Le professeur Olivier Lafont, président de la Société d’histoire de la pharmacie, nous en dit plus sur cet ouvrage qui rejoindra très prochainement la bibliothèque numérique de la BIU Santé Medic@ :

Incipit, fol. 1r

« Seuls deux autres exemplaires de cette seconde édition de la pharmacopée de Barcelone sont répertoriés, encore n’y en avait-il aucun en France (on ne connaît qu’un seul exemplaire de la première édition de 1511). Le mot latin Concordia signifie : concorde, entente, harmonie. Il symbolise ici le fait que les apothicaires de Barcelone étaient tombés d’accord pour publier, en bonne entente avec les médecins de la ville, un formulaire destiné à servir de référence pour leur communauté. L’état matériel du livre est excellent, si ce n’est que la première page est absente et qu’un feuillet a été partiellement arraché. L’ouvrage relié en parchemin, totalement rédigé en latin et imprimé en caractères gothiques, se divise en plusieurs sections.

La première, la plus développée, ne comporte pas de titre, mais débute par un électuaire dont le nom « Electuarium de aromatibus », composé en caractères gras, en tient lieu. Elle traite à la fois des électuaires, des confections, des hières et des antidotes, tout en comportant accessoirement quelques poudres, une série de loochs, des sucres, quelques mellites, ainsi que des décoctions. La seconde partie est titrée : « De Syrupis », mais n’aborde pas exclusivement les sirops, puisqu’elle regroupe des formes apparentées, miels, mellites , oxymels et « oxisacchara » (ou oxycrat). Vient ensuite une très courte rubrique intitulée : « De collyris ». La section suivante, « De Trochiscis » est suivie de la partie intitulée « De pilulis » Cette association ne manque pas de logique, puisque trochisques et pilules sont des formes galéniques apparentées. Les médicaments externes ne se trouvent pas négligés, puisqu’une rubrique intitulée : « De Unguentis et Cerotis » regroupe onguents et cérats, et se trouve suivie d’une autre, « De Emplastris », qui aborde les emplâtres. La dernière thématique envisagée est celle des huiles médicinales, « De Oleis ». Le dernier feuillet se termine, en outre, par le colophon qui précise la date d’impression : 22 septembre MDXXXV. La table alphabétique des matières n’occupe pas moins de treize pages.

Colophon, fol. 90v

Les formules regroupées dans cette pharmacopée comportent généralement une mention du nom de leur auteur, avec parfois la précision de l’ouvrage dont elles sont tirées. L’auteur le plus souvent cité est incontestablement Mesue – ou plus exactement Pseudo Mesue. Le nom de Nicolas (en principe de Salerne) se trouve également très souvent cité, Platearius, l’auteur du Liber Iste et du Circa Instans, est peu mentionné, alors que Rhazès, comme Avicenne, font l’objet de plusieurs citations. Parmi les auteurs plus récents, se distinguent « Gilabertus Anglicus », Gilbert l’Anglais, auteur au XIIIe siècle d’un Compendium Medicinae, ou le célèbre Arnauld de Villeneuve désigné par son seul prénom « secundum Arnaldum », ou encore Guy de Chauliac qu’évoque la mention « secundum Guidonem ». Petrus Hispanus plus connu sous son nom de Pape Jean XXI est également cité.

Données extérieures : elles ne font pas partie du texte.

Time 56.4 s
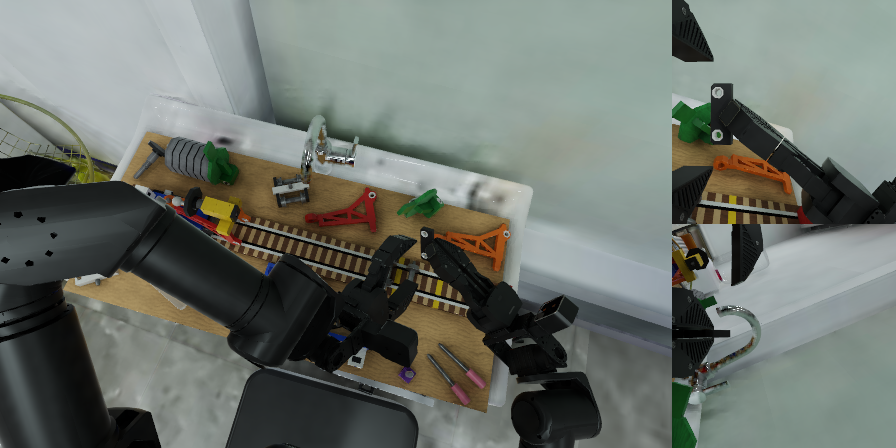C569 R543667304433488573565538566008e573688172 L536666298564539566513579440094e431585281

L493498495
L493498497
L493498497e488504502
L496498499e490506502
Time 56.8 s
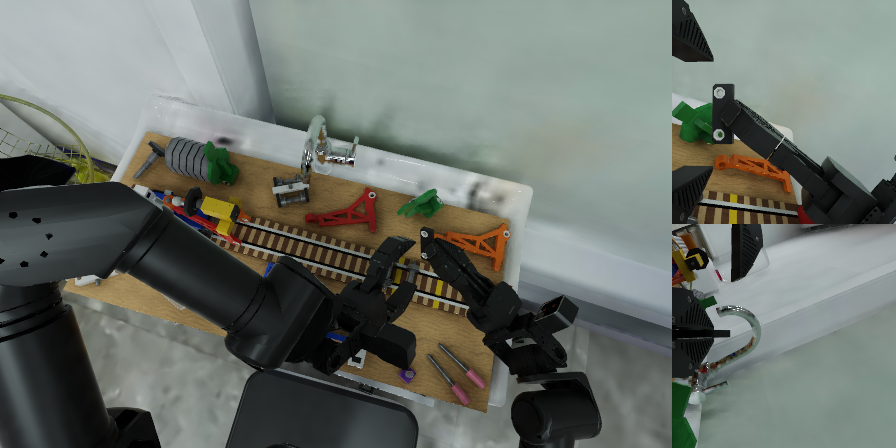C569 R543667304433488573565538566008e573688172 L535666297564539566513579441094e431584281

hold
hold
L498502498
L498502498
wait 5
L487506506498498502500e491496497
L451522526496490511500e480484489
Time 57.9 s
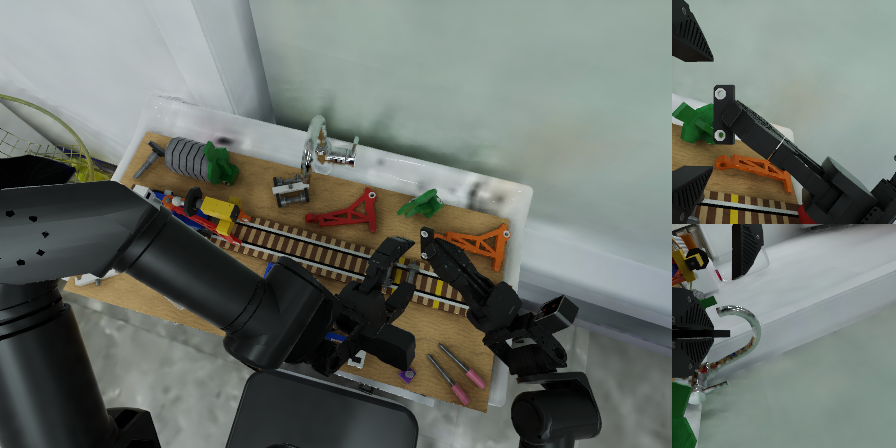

Pierre de Argileta, Barthélémy de Montagnana, auteur d’un ouvrage intitulé : « Concilia Medica » en 1475, Pierre d’Abano, auteur du Conciliator en 1310 et quelques médecins locaux font l’objet de rares, voire uniques, citations.

On rencontre également des mentions faisant allusion non à un auteur particulier, mais à un usage répandu, comme : « secundum usum » ou à une pratique nouvellement apparue : « secundum usum modernorum », ou encore la formule plus personnelle : « ex inventione nostra ».

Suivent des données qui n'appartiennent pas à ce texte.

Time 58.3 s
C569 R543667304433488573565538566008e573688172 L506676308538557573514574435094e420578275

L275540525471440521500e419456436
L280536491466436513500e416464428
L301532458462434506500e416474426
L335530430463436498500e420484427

Lettrine historiée représentant la Résurrection, fol. 1r

L’ouvrage ne comporte pas d’illustration mais la page qui ouvre le texte présente un encadrement de bordures constituées d’une succession d’anges sur trois côtés et d’un décor Renaissance avec des sphinges sur l’autre. Une lettrine de grande taille mêle plusieurs étapes de la Résurrection. Cette scène évangélique s’avère bien adaptée à un électuaire d’aromates, en raison de la présence de Marie-Madeleine portant son pot. Dans la suite du texte, des lettrines plus petites et plus modestement ornées viennent égayer l’impression.

L’ensemble de cette pharmacopée n’est pas sans évoquer, par le fond comme par la forme, le Nuovo Receptario publié en 1498, lui-aussi imprimé en caractères gothiques, à Florence. »

En novembre, les dieVx passent la pommade

Il y a des dieVx à revendre dans le calendrier de ce mois-ci, grâce à un document tout nouvellement acquis par la bibliothèque.

Télécharger le calendrier de novembre 2018.

Jacques André Millot candidat. François Chopart président. De uteri prolapsu. Parisiis : In Regiis chirurgicorum scholis. 1771. Cote BIU Santé : CISE 141

La thèse soutenue au Collège royal de chirurgie le 30 décembre 1771 par Jacques André Millot, sous la présidence de François Chopart, est une grande affiche (96 cm x 67 cm) imprimée sur deux feuilles accolées, dont nous n’avons pas localisé pour l’instant d’autre exemplaire. Elle appartient à la famille des «thèses à image».

Mais qu’est-ce qu’une thèse, qu’est-ce qu’une thèse à image, qu’est-ce qu’une thèse de chirurgie ? Tous ces mots sont des faux amis, qui nous poussent dans les horreurs de l’anachronisme. Qui sont Millot et Chopart, et qu’est-ce qu’entrer au Collège royal de chirurgie ? Que représente enfin cette grande image solennelle ?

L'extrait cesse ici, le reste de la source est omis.